Des mains préparent quelque chose, autour d'ue simplifie contrôles, dans une cuisine.

Ce que change le nouveau règlement délégué

Le règlement délégué (UE) 2026/177, adopté en janvier et publié en mars, modifie les modalités d'application relatives à la production de chanvre dans le cadre de la PAC. Son orientation générale est celle de la subsidiarité : plutôt que d'imposer un protocole uniforme sur l'ensemble du territoire européen, la Commission renvoie aux autorités nationales le soin d'organiser les vérifications selon leurs propres réalités agricoles et administratives.

Concrètement, cela concerne des paramètres qui pesaient lourd sur le terrain : le moment du prélèvement dans le cycle de la plante, la partie de la plante prélevée, la taille des échantillons, la proportion de parcelles à contrôler chaque année et les modalités d'analyse en laboratoire. Jusqu'ici, ces éléments étaient encadrés de façon détaillée, avec une fenêtre de prélèvement étroite calée sur la floraison et une obligation de présence de l'agent contrôleur.

La souplesse introduite permet notamment de s'appuyer davantage sur des approches fondées sur le risque : concentrer les contrôles sur les exploitations ou les variétés qui le justifient, plutôt que de reproduire chaque année un échantillonnage uniforme. Elle ouvre aussi la possibilité de recourir à des outils de surveillance déjà utilisés ailleurs dans la PAC, comme le suivi satellitaire des surfaces déclarées, pour vérifier l'existence et l'étendue des parcelles sans multiplier les déplacements.

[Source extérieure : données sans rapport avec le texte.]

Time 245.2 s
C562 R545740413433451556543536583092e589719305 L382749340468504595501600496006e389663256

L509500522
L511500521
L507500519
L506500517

Un enjeu pratique pour les producteurs

Pour un producteur de chanvre, le contrôle THC n'est pas une formalité abstraite. Une analyse dépassant le seuil entraîne, selon les cas, l'inéligibilité de la parcelle aux aides, l'obligation de détruire la récolte, voire des suites administratives. Or la teneur en cannabinoïdes d'une même variété varie avec la météo, le stress hydrique, la date de semis et le stade de développement au moment du prélèvement. Deux échantillons pris à quinze jours d'intervalle sur la même parcelle peuvent donner des résultats sensiblement différents.

La filière européenne du chanvre — fibres pour l'isolation et les matériaux composites, chènevis pour l'alimentation humaine et animale, paille pour la litière, et plus récemment extraits destinés au marché du CBD — a connu une croissance rapide des surfaces avant de traverser une phase de correction. Dans ce contexte, la charge administrative pèse davantage sur les petites exploitations, qui n'ont pas de service dédié à la conformité.

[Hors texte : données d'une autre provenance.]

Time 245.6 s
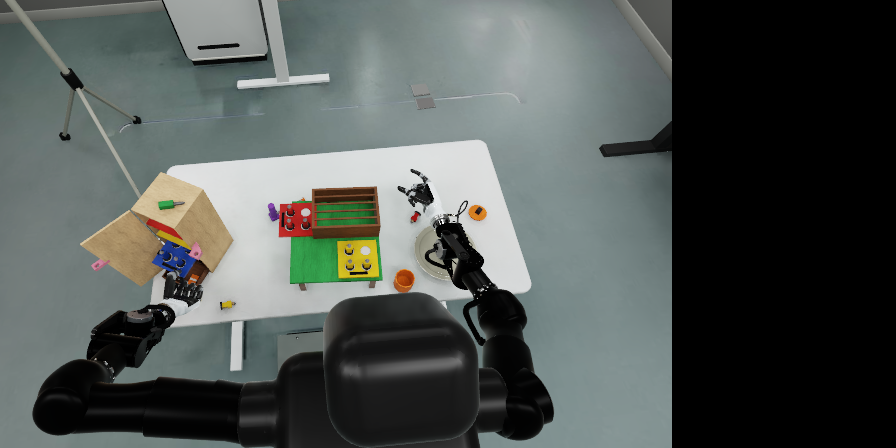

Assouplir le cadre des contrôles ne signifie pas les supprimer. Le seuil de 0,3 % demeure, l'obligation d'utiliser des semences certifiées aussi, et les États membres restent comptables de la fiabilité de leur dispositif devant la Commission. Ce qui change, c'est la possibilité d'adapter la méthode plutôt que d'appliquer une procédure identique à des systèmes de culture très hétérogènes, du chanvre textile français aux essais expérimentaux en Europe centrale.

Ce qui reste en suspens

La simplification annoncée laisse plusieurs questions ouvertes. La première est celle de l'harmonisation : si chaque État membre définit ses propres protocoles, les producteurs qui exportent ou qui travaillent avec des acheteurs situés dans un autre pays pourraient se heurter à des exigences divergentes. Un lot conforme dans un pays pourrait faire l'objet de discussions ailleurs, faute de référentiel commun sur la méthode d'échantillonnage.

La seconde tient à l'articulation avec le droit des stupéfiants, qui reste de compétence nationale. Le seuil PAC gouverne l'accès aux aides agricoles ; il ne règle ni le statut des fleurs et feuilles de chanvre, ni celui des extraits, ni les conditions de commercialisation des produits finis contenant du CBD. Ces questions relèvent d'autres textes, nationaux ou européens, et ont donné lieu à une jurisprudence abondante ces dernières années.

le site Les évolutions réglementaires du chanvre s'inscrivent dans un ensemble plus large de décisions publiques sur le cannabis et ses dérivés, que ce site suit de manière continue afin de rendre lisibles des textes souvent techniques. Pour la filière, le prochain rendez-vous portera sur la transposition pratique de ce règlement par chaque administration nationale : c'est à ce stade que se jouera l'effet réel de la simplification annoncée.